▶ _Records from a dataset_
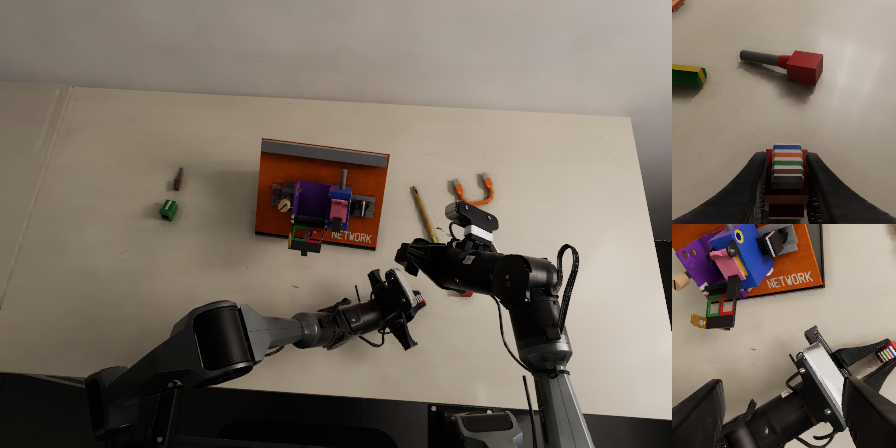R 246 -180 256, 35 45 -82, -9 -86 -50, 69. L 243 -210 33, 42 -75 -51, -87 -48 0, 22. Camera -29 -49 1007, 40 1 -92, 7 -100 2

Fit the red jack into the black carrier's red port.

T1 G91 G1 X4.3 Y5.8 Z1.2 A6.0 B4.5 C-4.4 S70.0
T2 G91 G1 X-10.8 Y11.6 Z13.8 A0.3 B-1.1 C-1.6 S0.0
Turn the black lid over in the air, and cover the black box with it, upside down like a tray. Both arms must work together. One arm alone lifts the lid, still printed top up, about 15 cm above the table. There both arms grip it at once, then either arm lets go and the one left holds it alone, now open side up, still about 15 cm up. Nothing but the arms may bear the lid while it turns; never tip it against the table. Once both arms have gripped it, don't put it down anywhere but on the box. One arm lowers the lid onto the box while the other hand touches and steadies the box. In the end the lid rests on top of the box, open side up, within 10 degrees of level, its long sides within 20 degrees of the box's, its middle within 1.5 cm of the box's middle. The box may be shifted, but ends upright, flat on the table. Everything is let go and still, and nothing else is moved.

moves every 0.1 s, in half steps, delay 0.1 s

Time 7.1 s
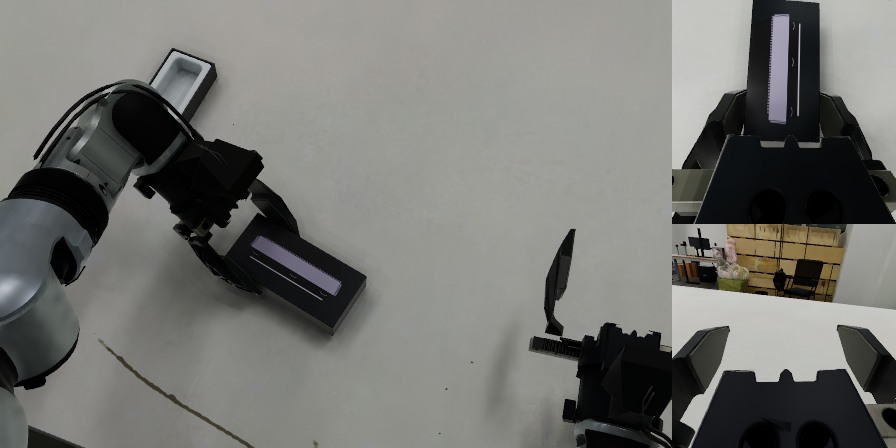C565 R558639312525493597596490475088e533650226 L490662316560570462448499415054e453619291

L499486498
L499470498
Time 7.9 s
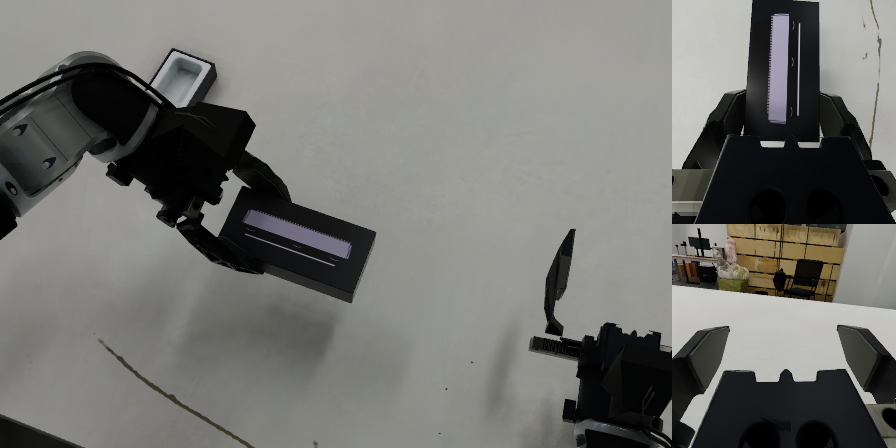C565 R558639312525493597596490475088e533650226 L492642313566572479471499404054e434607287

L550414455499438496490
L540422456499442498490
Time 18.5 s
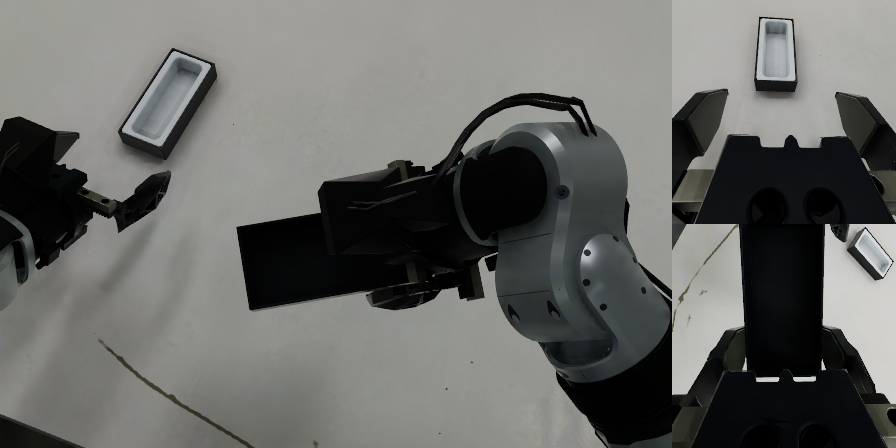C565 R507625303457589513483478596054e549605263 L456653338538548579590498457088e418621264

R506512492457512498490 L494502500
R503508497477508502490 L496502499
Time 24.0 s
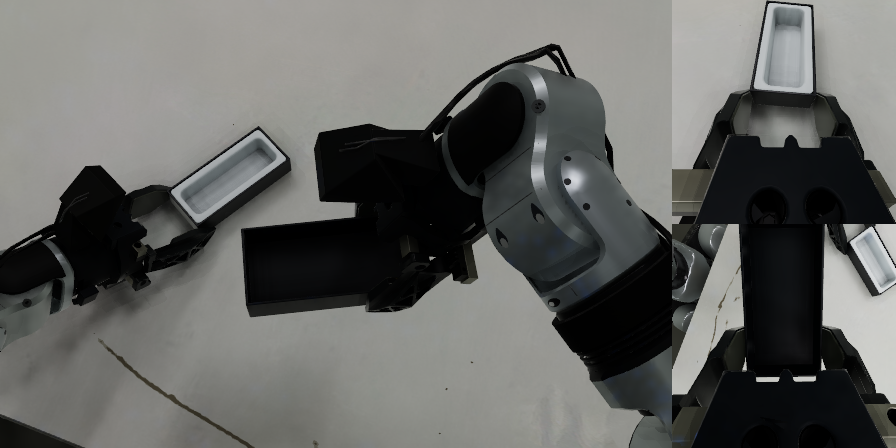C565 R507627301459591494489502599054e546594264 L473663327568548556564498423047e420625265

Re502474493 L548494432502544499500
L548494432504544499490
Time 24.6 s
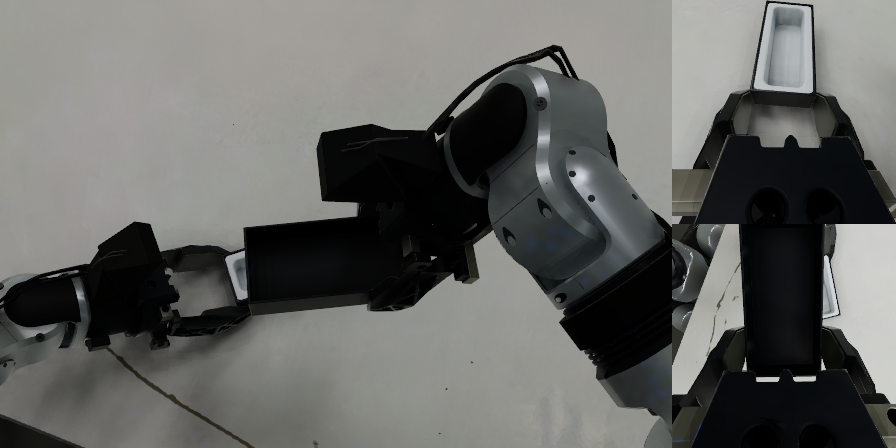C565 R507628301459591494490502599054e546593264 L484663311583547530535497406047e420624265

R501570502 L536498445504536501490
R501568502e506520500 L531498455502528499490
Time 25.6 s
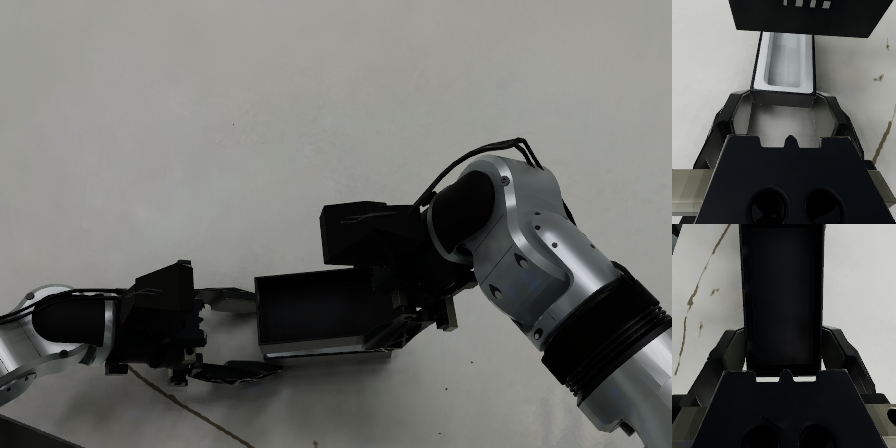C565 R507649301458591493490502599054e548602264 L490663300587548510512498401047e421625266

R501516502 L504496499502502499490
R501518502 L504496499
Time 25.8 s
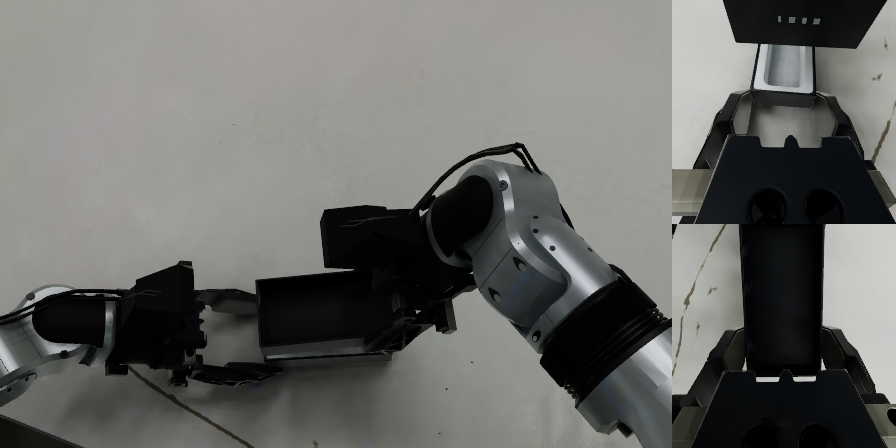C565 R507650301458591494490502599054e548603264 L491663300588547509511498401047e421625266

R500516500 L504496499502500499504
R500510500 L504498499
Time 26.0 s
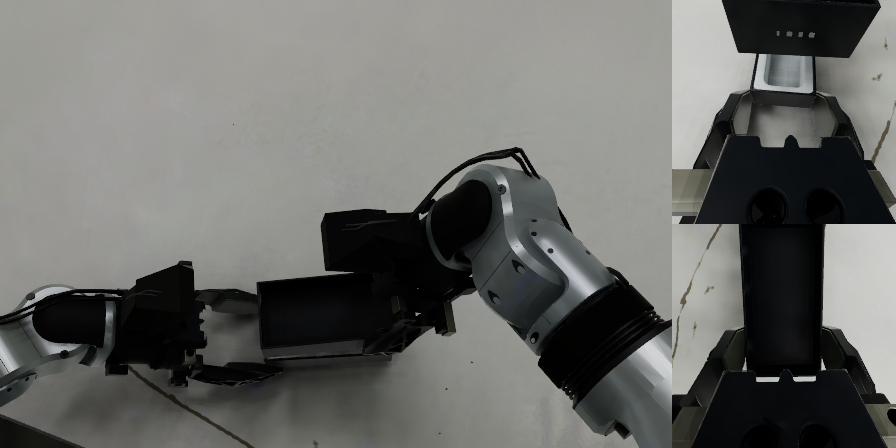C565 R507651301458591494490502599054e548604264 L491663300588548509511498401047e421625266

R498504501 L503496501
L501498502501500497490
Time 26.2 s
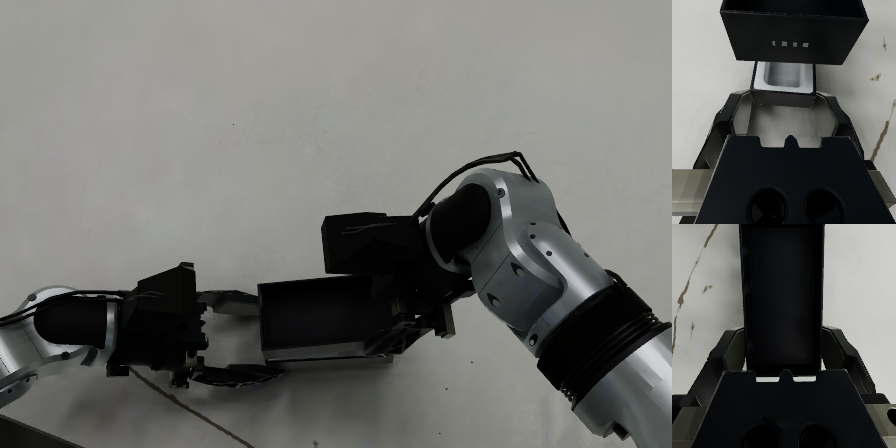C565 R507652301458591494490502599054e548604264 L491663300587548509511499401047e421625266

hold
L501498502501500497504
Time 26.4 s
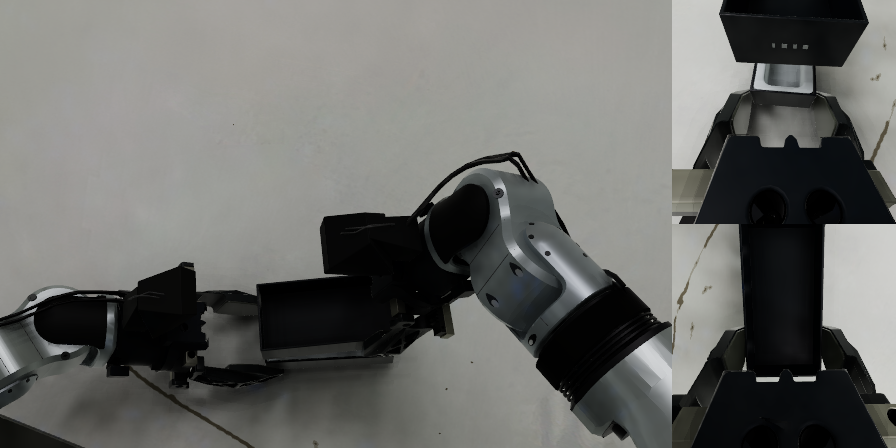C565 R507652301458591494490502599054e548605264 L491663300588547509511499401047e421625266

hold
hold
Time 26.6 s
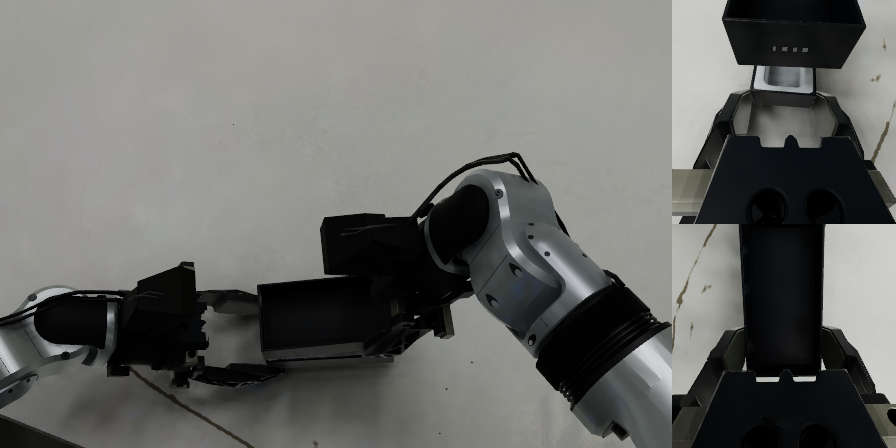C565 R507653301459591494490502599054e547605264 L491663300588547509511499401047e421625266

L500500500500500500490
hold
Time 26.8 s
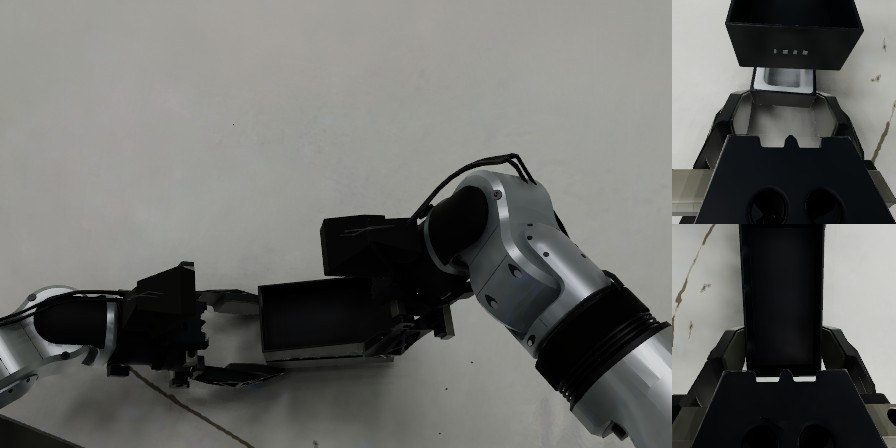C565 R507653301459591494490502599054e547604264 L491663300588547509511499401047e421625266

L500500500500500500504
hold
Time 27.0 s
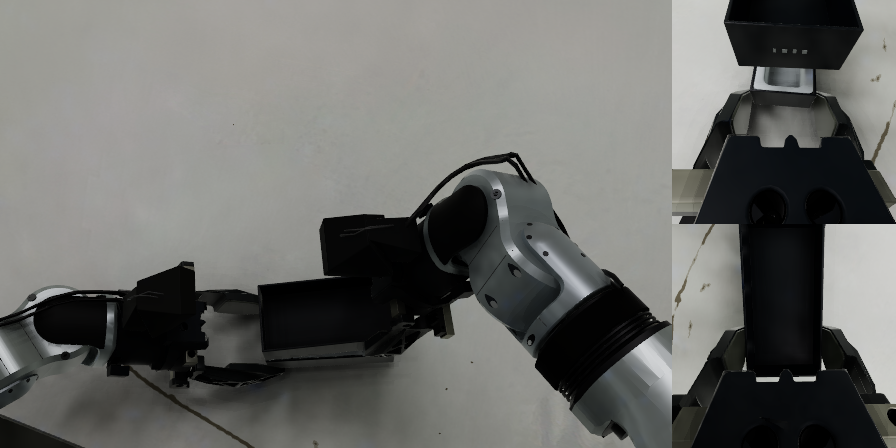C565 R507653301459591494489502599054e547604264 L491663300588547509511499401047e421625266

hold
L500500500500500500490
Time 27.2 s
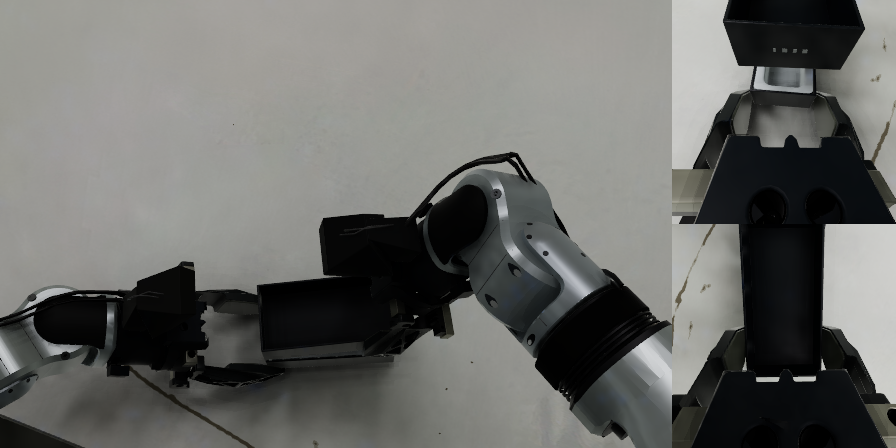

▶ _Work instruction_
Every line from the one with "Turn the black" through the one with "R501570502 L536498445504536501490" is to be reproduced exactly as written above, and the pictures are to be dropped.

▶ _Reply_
Turn the black lid over in the air, and cover the black box with it, upside down like a tray. Both arms must work together. One arm alone lifts the lid, still printed top up, about 15 cm above the table. There both arms grip it at once, then either arm lets go and the one left holds it alone, now open side up, still about 15 cm up. Nothing but the arms may bear the lid while it turns; never tip it against the table. Once both arms have gripped it, don't put it down anywhere but on the box. One arm lowers the lid onto the box while the other hand touches and steadies the box. In the end the lid rests on top of the box, open side up, within 10 degrees of level, its long sides within 20 degrees of the box's, its middle within 1.5 cm of the box's middle. The box may be shifted, but ends upright, flat on the table. Everything is let go and still, and nothing else is moved.

moves every 0.1 s, in half steps, delay 0.1 s

Time 7.1 s
C565 R558639312525493597596490475088e533650226 L490662316560570462448499415054e453619291

L499486498
L499470498
Time 7.9 s
C565 R558639312525493597596490475088e533650226 L492642313566572479471499404054e434607287

L550414455499438496490
L540422456499442498490
Time 18.5 s
C565 R507625303457589513483478596054e549605263 L456653338538548579590498457088e418621264

R506512492457512498490 L494502500
R503508497477508502490 L496502499
Time 24.0 s
C565 R507627301459591494489502599054e546594264 L473663327568548556564498423047e420625265

Re502474493 L548494432502544499500
L548494432504544499490
Time 24.6 s
C565 R507628301459591494490502599054e546593264 L484663311583547530535497406047e420624265

R501570502 L536498445504536501490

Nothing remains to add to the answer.